Green Lacewing (Chrysopa spp.)
Detailing the physical features, habits, territorial reach and other identifying qualities of the Green Lacewing.
Updated: 6/11/2018; Authored By Staff Writer; Content ©www.InsectIdentification.org
The minty, dainty Green Lacewing is a wonderful friend to the gardener. They are visually appealing and voracious predators of pests.
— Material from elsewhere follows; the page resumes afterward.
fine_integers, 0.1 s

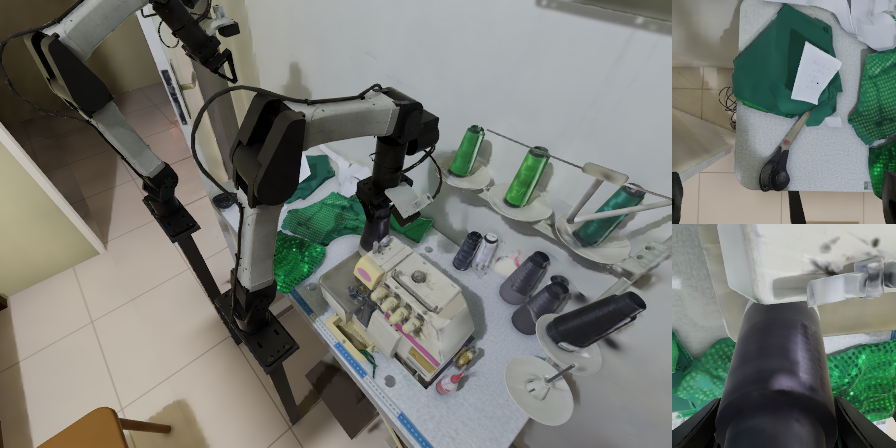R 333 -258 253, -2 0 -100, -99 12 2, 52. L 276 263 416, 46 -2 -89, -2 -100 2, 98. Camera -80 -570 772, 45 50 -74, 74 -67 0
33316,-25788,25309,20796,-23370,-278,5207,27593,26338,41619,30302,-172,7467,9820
Green Lacewings are widespread across North America. They are small and look very delicate. They are nocturnal as adults and can be found visiting gardens, flower beds, parks, meadows, farms, fields and even forests especially at dusk. Their flexibility when it comes to habitat and diet may be part of their huge range. They can be bought and sold online, much like useful Lady Beetles thanks to what they eat. Thousands are raised every year for deliberate release inside greenhouses, orchards, farms and gardens.
The larval Green Lacewing doesn't look like an insect at first glance. It resembles a dirty cotton ball or pile of plant and dead insect debris. This coat of camouflage is collected early after hatching in order to conceal itself from predators like ants. Green Lacewing larvae have huge appetites. They hatch and are immediately hungry. For this reason, females lay the tiny white eggs some distance apart so the siblings don't rush to eat each other as they hatch.
Larvae eat any small insect they encounter, and aphids (smaller flying insect that are the bane of gardeners and growers) are on top of the list. For this reason, they are also called "aphid lions". Aphids drink the juices of young plants, often killing them. Infestations are difficult to eliminate due to their rapid reproduction rate. Ants herd aphids like sheep in order to collect the sweet 'honeydew' they secrete from their bottoms. Because Green Lacewing larvae eat aphids, ants are quick to kill them to protect the herd, hence the need for camouflage. Unchecked by ants, Green Lacewings can control aphid populations without the need for chemical pesticides.
Adult Green Lacewings also eat aphids as well as pollen and the 'honeydew' created by aphids. Some species eat mealworms and other vegetable-harming insect. Green Lacewings can emit a foul smelling secretion when threatened. They are most active in the summer months. Look for Lacewing a row of eggs hanging from a fine thread on blades of grass in spring. Adults are flying by the summer.